Maine Legislature’s energy docket set for full slate in 2014

VolturnUS, the wind turbine designed and built at the University of Maine, became the first grid-connected offshore wind turbine in the Americas to provide electricity to the power grid in June.
VolturnUS, the wind turbine designed and built at the University of Maine, became the first grid-connected offshore wind turbine in the Americas to provide electricity to the power grid in June. Buy Photo
Posted Nov. 17, 2013, at 11:55 a.m.

AUGUSTA, Maine — The cost of energy in Maine, its production and transmission, as well as whether the mix of renewable sources is balanced, will continue to be debated at the State House in 2014.

Lawmakers on the Legislature’s Energy, Utilities and Technology Committee have spent their past few meetings honing up as they prepare to tackle more than 20 bills — many dealing with renewable energy and more specifically, wind power — that were held over from 2013. To meet legislative deadlines, the panel has to act on the bills by Jan. 24, 2014.

“We’ve got a very aggressive schedule we have to meet,” said Sen. John Cleveland, D-Auburn.

Cleveland, the Senate chairman of the committee, said he didn’t expect energy policy or the debate around it to be the headline-grabber it was in 2013, but he had little doubt the topic would be important.

Meetings set for Dec. 11 and Dec. 18 are designed to further prepare lawmakers as they gather information in advance of deliberations, public hearings and work sessions on the bills, Cleveland said.

He said the work is twofold: providing a general overview of the state’s renewable energy policies to the committee and honing specific bills.

“There are a lot of different pieces; it’s not as though it’s one piece of legislation,” Cleveland said. “We wanted to give the committee a good factual background about what is the current policy, how does it work, what are the goals of those policies and how do they relate to one another.”

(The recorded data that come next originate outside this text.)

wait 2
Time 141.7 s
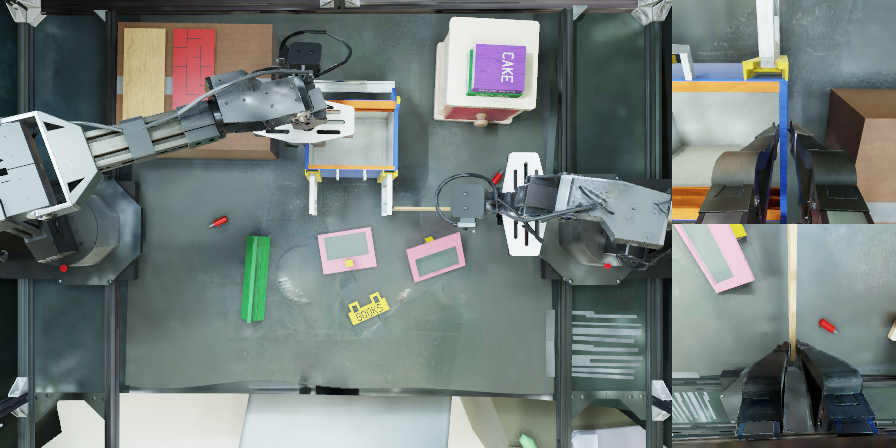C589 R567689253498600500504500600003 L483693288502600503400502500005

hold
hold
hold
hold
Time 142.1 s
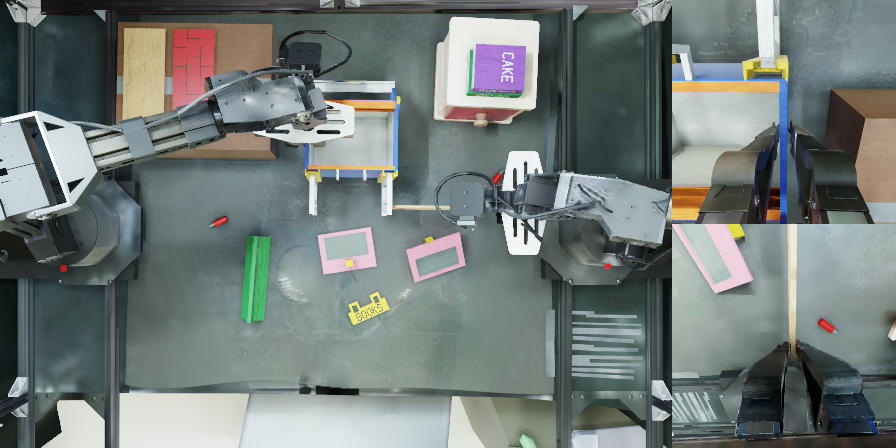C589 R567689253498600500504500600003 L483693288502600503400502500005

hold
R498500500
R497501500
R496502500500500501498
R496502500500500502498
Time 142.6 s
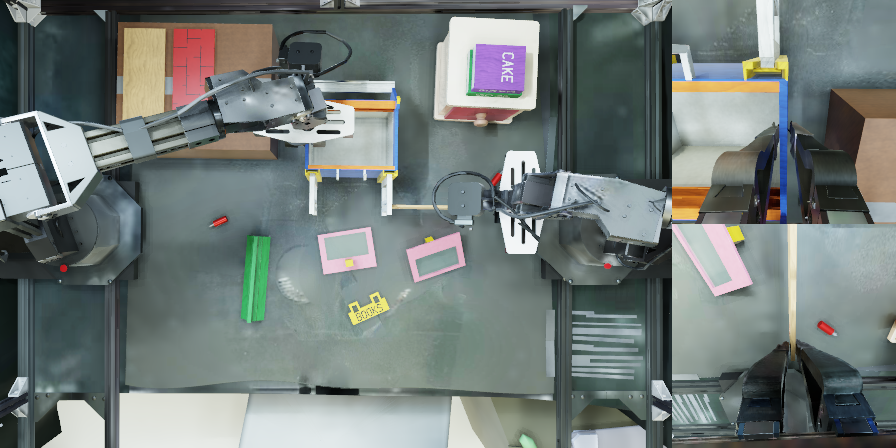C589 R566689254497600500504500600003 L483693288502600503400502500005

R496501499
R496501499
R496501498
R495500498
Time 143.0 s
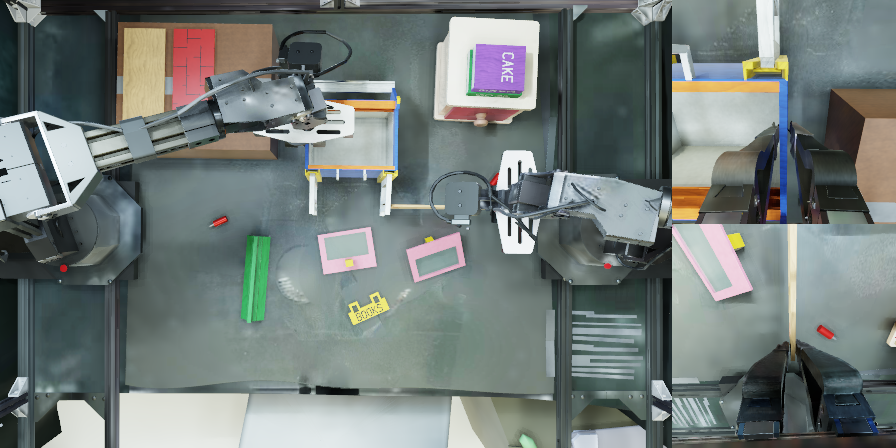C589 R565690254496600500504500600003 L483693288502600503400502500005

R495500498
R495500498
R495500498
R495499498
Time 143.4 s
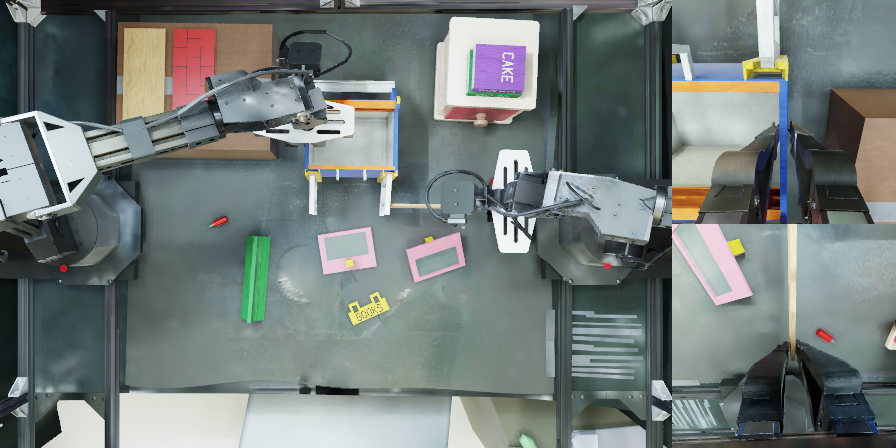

Lowering energy costs for homeowners and businesses and ensuring the state gets the most it can from the power that’s generated here also remains a top priority for Republican Gov. Paul LePage.

Also still in the mix for LePage is policy reform that would lift a cap on the state’s renewable energy portfolio standard. Current law disallows hydropower facilities that generate more than 100 megawatts from being classified as renewables.

Lifting that cap could open the door to lower-cost electricity from Quebec, but it could also place in financial jeopardy in-state generation, including some that comes from co-generation facilities at Maine paper mills.

Patrick Woodcock, director of the governor’s Energy Office, said he was confident a productive dialogue with the Legislature would continue, but he anticipated only “incremental” movement on energy policy in 2014.

Woodcock said there’s little doubt that some of the political and philosophical “chasms” remain between Democrats and Republicans on energy policy. Still, he said, often-overlooked is how collaboratively LePage’s administration and Democrats in the Legislature have worked to reach compromise and solutions.

Woodcock said it’s important to keep in mind they are working on some of the “hardest policy questions that center around some of the most divisive issues” in state politics.

Lawmakers, if not in the truncated “short session” of 2014, will be dealing with energy issues for decades to come.

Determining what role Maine will play in providing renewable energy to the more prosperous and populous southern New England and who will ultimately pay to expand the power-line infrastructure needed to transport that energy south, also will be among those issues.

“We are really in an outlier position,” Woodcock said, noting that Maine produces more renewable energy than it consumes, while renewable energy policies in Massachusetts and Connecticut are driving the demand for development of new sources here.

“And at this point, the supply is not meeting the demand,” he said.

At the heart of the discussion should be the question of how the state gets the most benefit for Maine people out of the resources it has available. That includes refocusing the policy debate on reducing costs, diversifying production and maximizing benefits for ratepayers.

“If we took all the funding we could provide for our renewable policies and asked ourselves, ‘Are we spending it in the most effective way?’— I think the answer is no,” Woodcock told lawmakers on the Energy Committee last week.

He said LePage wants a state energy policy that ultimately “maximizes” the benefits for the people of Maine. Woodcock said the governor has voiced frustration over the state’s pace in achieving some of its goals, including the effort to improve efficiency and conservation.

LePage has said, “‘We are moving kind of like a turtle, rather than a hare,’” Woodcock told the committee last week.

Cleveland said he and other Democrats working on energy policy agree with LePage on several levels.

He said the committee’s second meeting in December would be a review of state policy on commercial-sized wind power projects and a review of the goals and policies established in the Wind Energy Act of 2008

Beyond lifting the 100-megawatt cap for hydropower, the LePage administration is interested in changing the 2008 law, especially around the issue of allowing more public input on proposed wind farm developments in the state’s unorganized territories, Woodcock said.